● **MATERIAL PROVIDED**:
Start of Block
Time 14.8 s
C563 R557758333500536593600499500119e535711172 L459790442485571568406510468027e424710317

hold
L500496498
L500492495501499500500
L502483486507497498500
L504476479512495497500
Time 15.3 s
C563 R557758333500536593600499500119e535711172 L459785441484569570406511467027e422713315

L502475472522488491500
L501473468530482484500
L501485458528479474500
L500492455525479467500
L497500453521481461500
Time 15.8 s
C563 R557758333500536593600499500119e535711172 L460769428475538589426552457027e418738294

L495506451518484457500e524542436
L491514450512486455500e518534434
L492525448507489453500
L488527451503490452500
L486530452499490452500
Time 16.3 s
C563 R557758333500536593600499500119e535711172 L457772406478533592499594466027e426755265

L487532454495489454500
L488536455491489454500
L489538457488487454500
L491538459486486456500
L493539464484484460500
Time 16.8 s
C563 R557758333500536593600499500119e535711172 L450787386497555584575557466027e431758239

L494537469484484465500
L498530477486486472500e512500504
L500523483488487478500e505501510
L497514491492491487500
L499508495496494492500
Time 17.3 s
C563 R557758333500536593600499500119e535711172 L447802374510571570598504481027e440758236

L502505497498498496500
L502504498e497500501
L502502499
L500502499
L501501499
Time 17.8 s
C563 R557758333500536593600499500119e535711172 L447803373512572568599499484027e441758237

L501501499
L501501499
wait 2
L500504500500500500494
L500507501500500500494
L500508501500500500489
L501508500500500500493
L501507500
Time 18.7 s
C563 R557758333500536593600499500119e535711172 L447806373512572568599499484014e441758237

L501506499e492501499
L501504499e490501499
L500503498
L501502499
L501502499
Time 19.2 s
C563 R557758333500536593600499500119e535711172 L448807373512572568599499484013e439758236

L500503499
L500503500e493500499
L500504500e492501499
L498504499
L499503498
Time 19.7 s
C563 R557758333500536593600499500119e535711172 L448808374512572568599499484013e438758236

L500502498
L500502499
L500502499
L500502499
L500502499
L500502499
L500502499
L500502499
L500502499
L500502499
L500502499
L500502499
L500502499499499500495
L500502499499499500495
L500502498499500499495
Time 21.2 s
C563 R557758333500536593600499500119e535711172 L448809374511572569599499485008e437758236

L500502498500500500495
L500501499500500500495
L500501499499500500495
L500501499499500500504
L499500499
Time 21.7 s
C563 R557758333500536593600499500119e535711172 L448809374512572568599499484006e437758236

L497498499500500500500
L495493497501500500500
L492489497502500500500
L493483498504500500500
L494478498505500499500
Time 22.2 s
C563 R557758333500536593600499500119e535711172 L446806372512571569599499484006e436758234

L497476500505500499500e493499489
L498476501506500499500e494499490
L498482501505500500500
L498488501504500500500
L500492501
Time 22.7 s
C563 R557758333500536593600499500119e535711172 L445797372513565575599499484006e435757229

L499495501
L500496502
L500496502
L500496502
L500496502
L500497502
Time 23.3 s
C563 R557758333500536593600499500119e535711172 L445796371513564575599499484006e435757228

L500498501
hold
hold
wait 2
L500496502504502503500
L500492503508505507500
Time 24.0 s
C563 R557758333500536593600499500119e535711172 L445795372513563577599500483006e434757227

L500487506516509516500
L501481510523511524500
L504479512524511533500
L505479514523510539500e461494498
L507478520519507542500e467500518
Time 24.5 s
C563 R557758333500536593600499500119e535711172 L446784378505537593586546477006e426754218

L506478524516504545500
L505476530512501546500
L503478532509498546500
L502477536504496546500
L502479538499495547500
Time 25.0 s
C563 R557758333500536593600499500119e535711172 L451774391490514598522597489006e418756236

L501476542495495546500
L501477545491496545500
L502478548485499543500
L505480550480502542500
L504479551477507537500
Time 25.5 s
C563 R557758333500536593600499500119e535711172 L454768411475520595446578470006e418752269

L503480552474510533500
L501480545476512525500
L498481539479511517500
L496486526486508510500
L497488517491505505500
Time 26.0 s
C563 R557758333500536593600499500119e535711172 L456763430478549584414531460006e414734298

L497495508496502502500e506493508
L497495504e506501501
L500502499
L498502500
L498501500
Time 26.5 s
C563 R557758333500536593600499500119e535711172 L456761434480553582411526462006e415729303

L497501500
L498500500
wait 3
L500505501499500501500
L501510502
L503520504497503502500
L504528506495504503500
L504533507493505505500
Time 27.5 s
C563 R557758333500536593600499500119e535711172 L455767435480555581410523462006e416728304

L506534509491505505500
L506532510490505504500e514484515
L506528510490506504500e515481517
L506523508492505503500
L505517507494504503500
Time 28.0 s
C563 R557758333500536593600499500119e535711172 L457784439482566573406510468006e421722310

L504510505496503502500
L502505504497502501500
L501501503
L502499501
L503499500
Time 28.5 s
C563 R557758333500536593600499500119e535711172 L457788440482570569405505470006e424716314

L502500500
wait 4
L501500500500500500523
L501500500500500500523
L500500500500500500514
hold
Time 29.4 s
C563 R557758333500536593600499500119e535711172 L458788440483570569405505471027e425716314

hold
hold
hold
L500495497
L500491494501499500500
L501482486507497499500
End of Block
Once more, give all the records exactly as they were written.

Time 14.8 s
C563 R557758333500536593600499500119e535711172 L459790442485571568406510468027e424710317

hold
L500496498
L500492495501499500500
L502483486507497498500
L504476479512495497500
Time 15.3 s
C563 R557758333500536593600499500119e535711172 L459785441484569570406511467027e422713315

L502475472522488491500
L501473468530482484500
L501485458528479474500
L500492455525479467500
L497500453521481461500
Time 15.8 s
C563 R557758333500536593600499500119e535711172 L460769428475538589426552457027e418738294

L495506451518484457500e524542436
L491514450512486455500e518534434
L492525448507489453500
L488527451503490452500
L486530452499490452500
Time 16.3 s
C563 R557758333500536593600499500119e535711172 L457772406478533592499594466027e426755265

L487532454495489454500
L488536455491489454500
L489538457488487454500
L491538459486486456500
L493539464484484460500
Time 16.8 s
C563 R557758333500536593600499500119e535711172 L450787386497555584575557466027e431758239

L494537469484484465500
L498530477486486472500e512500504
L500523483488487478500e505501510
L497514491492491487500
L499508495496494492500
Time 17.3 s
C563 R557758333500536593600499500119e535711172 L447802374510571570598504481027e440758236

L502505497498498496500
L502504498e497500501
L502502499
L500502499
L501501499
Time 17.8 s
C563 R557758333500536593600499500119e535711172 L447803373512572568599499484027e441758237

L501501499
L501501499
wait 2
L500504500500500500494
L500507501500500500494
L500508501500500500489
L501508500500500500493
L501507500
Time 18.7 s
C563 R557758333500536593600499500119e535711172 L447806373512572568599499484014e441758237

L501506499e492501499
L501504499e490501499
L500503498
L501502499
L501502499
Time 19.2 s
C563 R557758333500536593600499500119e535711172 L448807373512572568599499484013e439758236

L500503499
L500503500e493500499
L500504500e492501499
L498504499
L499503498
Time 19.7 s
C563 R557758333500536593600499500119e535711172 L448808374512572568599499484013e438758236

L500502498
L500502499
L500502499
L500502499
L500502499
L500502499
L500502499
L500502499
L500502499
L500502499
L500502499
L500502499
L500502499499499500495
L500502499499499500495
L500502498499500499495
Time 21.2 s
C563 R557758333500536593600499500119e535711172 L448809374511572569599499485008e437758236

L500502498500500500495
L500501499500500500495
L500501499499500500495
L500501499499500500504
L499500499
Time 21.7 s
C563 R557758333500536593600499500119e535711172 L448809374512572568599499484006e437758236

L497498499500500500500
L495493497501500500500
L492489497502500500500
L493483498504500500500
L494478498505500499500
Time 22.2 s
C563 R557758333500536593600499500119e535711172 L446806372512571569599499484006e436758234

L497476500505500499500e493499489
L498476501506500499500e494499490
L498482501505500500500
L498488501504500500500
L500492501
Time 22.7 s
C563 R557758333500536593600499500119e535711172 L445797372513565575599499484006e435757229

L499495501
L500496502
L500496502
L500496502
L500496502
L500497502
Time 23.3 s
C563 R557758333500536593600499500119e535711172 L445796371513564575599499484006e435757228

L500498501
hold
hold
wait 2
L500496502504502503500
L500492503508505507500
Time 24.0 s
C563 R557758333500536593600499500119e535711172 L445795372513563577599500483006e434757227

L500487506516509516500
L501481510523511524500
L504479512524511533500
L505479514523510539500e461494498
L507478520519507542500e467500518
Time 24.5 s
C563 R557758333500536593600499500119e535711172 L446784378505537593586546477006e426754218

L506478524516504545500
L505476530512501546500
L503478532509498546500
L502477536504496546500
L502479538499495547500
Time 25.0 s
C563 R557758333500536593600499500119e535711172 L451774391490514598522597489006e418756236

L501476542495495546500
L501477545491496545500
L502478548485499543500
L505480550480502542500
L504479551477507537500
Time 25.5 s
C563 R557758333500536593600499500119e535711172 L454768411475520595446578470006e418752269

L503480552474510533500
L501480545476512525500
L498481539479511517500
L496486526486508510500
L497488517491505505500
Time 26.0 s
C563 R557758333500536593600499500119e535711172 L456763430478549584414531460006e414734298

L497495508496502502500e506493508
L497495504e506501501
L500502499
L498502500
L498501500
Time 26.5 s
C563 R557758333500536593600499500119e535711172 L456761434480553582411526462006e415729303

L497501500
L498500500
wait 3
L500505501499500501500
L501510502
L503520504497503502500
L504528506495504503500
L504533507493505505500
Time 27.5 s
C563 R557758333500536593600499500119e535711172 L455767435480555581410523462006e416728304

L506534509491505505500
L506532510490505504500e514484515
L506528510490506504500e515481517
L506523508492505503500
L505517507494504503500
Time 28.0 s
C563 R557758333500536593600499500119e535711172 L457784439482566573406510468006e421722310

L504510505496503502500
L502505504497502501500
L501501503
L502499501
L503499500
Time 28.5 s
C563 R557758333500536593600499500119e535711172 L457788440482570569405505470006e424716314

L502500500
wait 4
L501500500500500500523
L501500500500500500523
L500500500500500500514
hold
Time 29.4 s
C563 R557758333500536593600499500119e535711172 L458788440483570569405505471027e425716314

hold
hold
hold
L500495497
L500491494501499500500
L501482486507497499500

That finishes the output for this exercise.